O Conselho Superior do Ministério Público homologou na sessão de 27 de janeiro, o TAC (Termo de Ajustamento de Conduta) viabilizado pelo Ministério Público, no qual a Prefeitura de Pereira Barreto (SP), na região de Araçatuba, se compromete a criar grupos reflexivos para atendimento de homens autores de violência contra mulheres.
O novo serviço irá atender homens encaminhados pelo Poder Judiciário, Ministério Público e demais órgãos da rede de proteção, além de demanda espontânea, conforme disponibilidade de vagas.
Segundo o que foi divulgado, a administração terá até 60 dias para criar grupos reflexivos destinados a homens autores de violência doméstica e familiar contra a mulher, instituindo o serviço como política pública permanente.
O município deverá garantir equipe técnica qualificada para atuar junto aos grupos, preferencialmente composta por profissionais das áreas de psicologia e serviço social, além de assegurar a capacitação continuada dos servidores envolvidos.
Recursos
O acordo foi assinado pelo promotor de Justiça Ivo Zambon, pelo prefeito Hermínio Komatsu (PSB), e pela secretária de Assuntos Jurídicos, Aline de Mesquita. Ele prevê que a Prefeitura destine recursos orçamentários para a manutenção do programa.

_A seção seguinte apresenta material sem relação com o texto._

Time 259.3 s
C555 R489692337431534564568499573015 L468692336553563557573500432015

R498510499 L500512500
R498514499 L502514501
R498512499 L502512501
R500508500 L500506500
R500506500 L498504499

Também caberá ao município elaborar material educativo, definir a metodologia com encontros periódicos no mínimo semanais e ciclos de ao menos oito atividades, com a participação do Creas (Centro de Referência Especializado de Assistência Social) em todas as etapas do projeto.
Para garantir a institucionalização definitiva da iniciativa, também foi dado 60 dias para a Prefeitura encaminhar à Câmara Municipal, projeto de lei criando o Programa Municipal de Grupos Reflexivos. Haverá a aplicação de multa em caso de descumprimento das obrigações assumidas.
Violência de gênero
Segundo o Ministério Público, entre os principais argumentos que fundamentam o acordo, está o reconhecimento de que a violência de gênero contra a mulher configura grave violação de direitos humanos.
Apesar de a lei Maria da Penha prever a criação de programas de recuperação e reeducação, foi constatada a inexistência de política pública específica no município para atendimento de agressores.
Por fim, de acordo com o MP, há evidências de que os grupos reflexivos contribuem para a redução da reincidência da violência doméstica, atuando de forma preventiva e estrutural no enfrentamento do problema.